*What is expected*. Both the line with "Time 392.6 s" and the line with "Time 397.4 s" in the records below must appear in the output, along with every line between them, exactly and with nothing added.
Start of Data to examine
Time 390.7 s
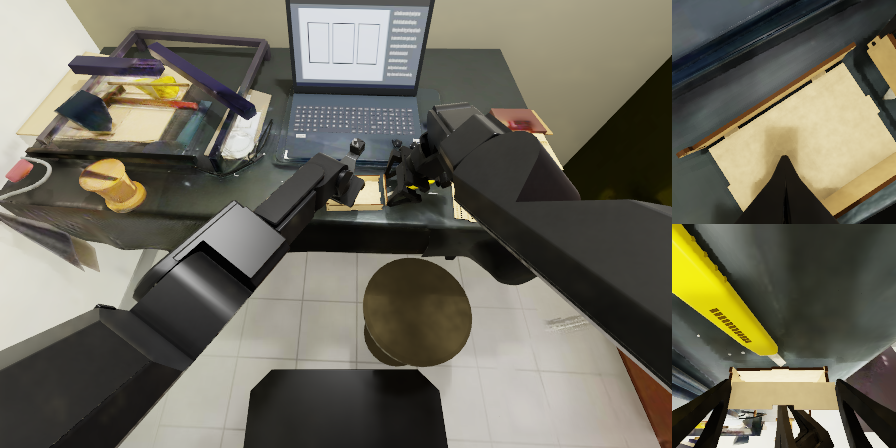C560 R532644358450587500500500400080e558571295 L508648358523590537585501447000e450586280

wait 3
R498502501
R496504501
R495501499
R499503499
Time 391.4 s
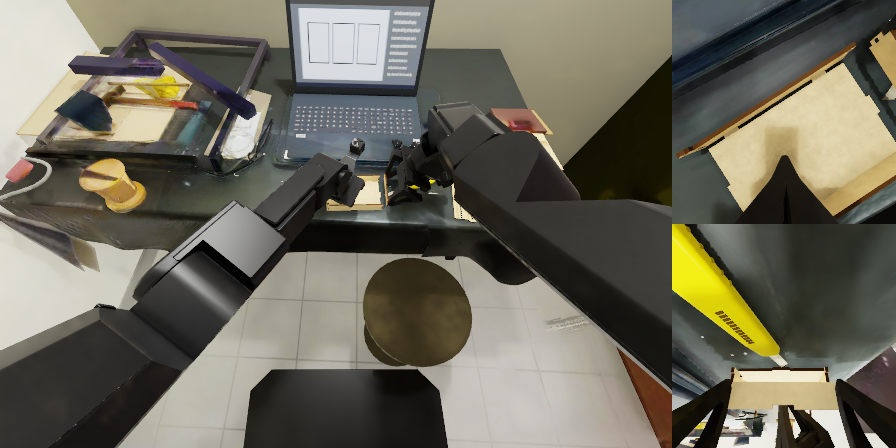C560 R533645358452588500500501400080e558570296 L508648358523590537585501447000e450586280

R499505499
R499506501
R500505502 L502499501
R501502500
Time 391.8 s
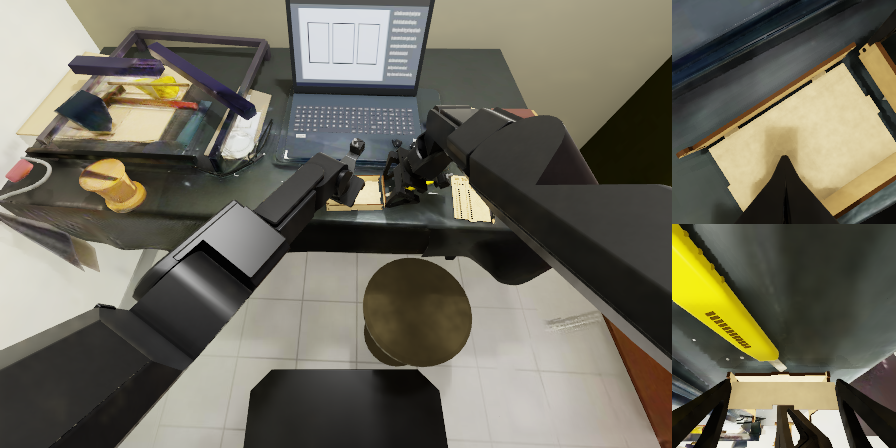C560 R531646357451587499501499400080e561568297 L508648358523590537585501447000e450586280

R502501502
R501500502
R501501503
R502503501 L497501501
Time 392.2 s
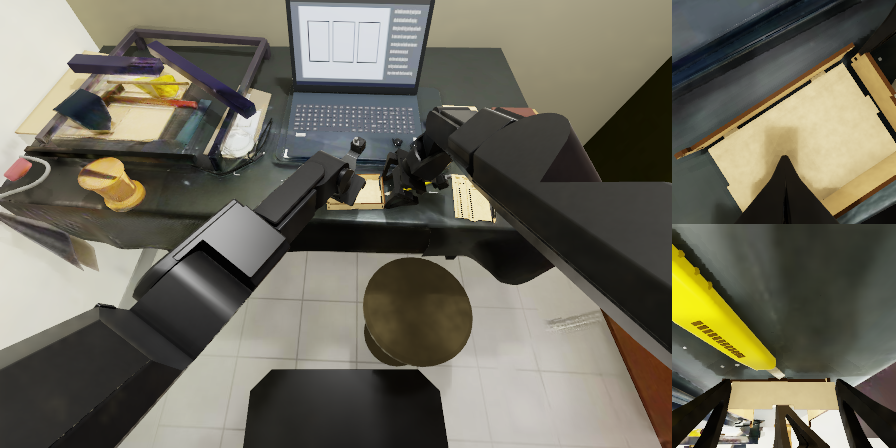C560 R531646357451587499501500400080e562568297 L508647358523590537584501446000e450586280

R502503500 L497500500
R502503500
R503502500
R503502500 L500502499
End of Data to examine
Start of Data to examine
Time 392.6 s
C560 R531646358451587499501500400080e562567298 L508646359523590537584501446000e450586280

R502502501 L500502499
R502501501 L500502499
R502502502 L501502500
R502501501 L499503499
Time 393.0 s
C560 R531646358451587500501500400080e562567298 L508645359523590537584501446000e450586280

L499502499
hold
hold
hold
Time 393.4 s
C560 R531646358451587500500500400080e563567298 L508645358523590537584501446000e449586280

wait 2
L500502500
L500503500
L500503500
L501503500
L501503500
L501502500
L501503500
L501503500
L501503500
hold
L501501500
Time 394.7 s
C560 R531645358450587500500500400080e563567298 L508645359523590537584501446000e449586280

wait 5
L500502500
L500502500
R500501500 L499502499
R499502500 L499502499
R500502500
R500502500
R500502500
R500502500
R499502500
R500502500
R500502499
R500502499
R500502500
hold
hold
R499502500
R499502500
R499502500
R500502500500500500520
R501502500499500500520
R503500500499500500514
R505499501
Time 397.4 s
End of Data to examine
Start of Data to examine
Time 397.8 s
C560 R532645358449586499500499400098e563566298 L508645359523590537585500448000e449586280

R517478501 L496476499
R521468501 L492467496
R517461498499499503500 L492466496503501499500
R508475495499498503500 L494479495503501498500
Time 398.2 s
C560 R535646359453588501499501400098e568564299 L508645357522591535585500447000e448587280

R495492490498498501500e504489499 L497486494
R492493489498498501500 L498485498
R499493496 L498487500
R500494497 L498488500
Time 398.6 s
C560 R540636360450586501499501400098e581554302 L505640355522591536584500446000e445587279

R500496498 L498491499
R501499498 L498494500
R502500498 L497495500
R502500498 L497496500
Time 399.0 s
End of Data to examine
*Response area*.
Time 392.6 s
C560 R531646358451587499501500400080e562567298 L508646359523590537584501446000e450586280

R502502501 L500502499
R502501501 L500502499
R502502502 L501502500
R502501501 L499503499
Time 393.0 s
C560 R531646358451587500501500400080e562567298 L508645359523590537584501446000e450586280

L499502499
hold
hold
hold
Time 393.4 s
C560 R531646358451587500500500400080e563567298 L508645358523590537584501446000e449586280

wait 2
L500502500
L500503500
L500503500
L501503500
L501503500
L501502500
L501503500
L501503500
L501503500
hold
L501501500
Time 394.7 s
C560 R531645358450587500500500400080e563567298 L508645359523590537584501446000e449586280

wait 5
L500502500
L500502500
R500501500 L499502499
R499502500 L499502499
R500502500
R500502500
R500502500
R500502500
R499502500
R500502500
R500502499
R500502499
R500502500
hold
hold
R499502500
R499502500
R499502500
R500502500500500500520
R501502500499500500520
R503500500499500500514
R505499501
Time 397.4 s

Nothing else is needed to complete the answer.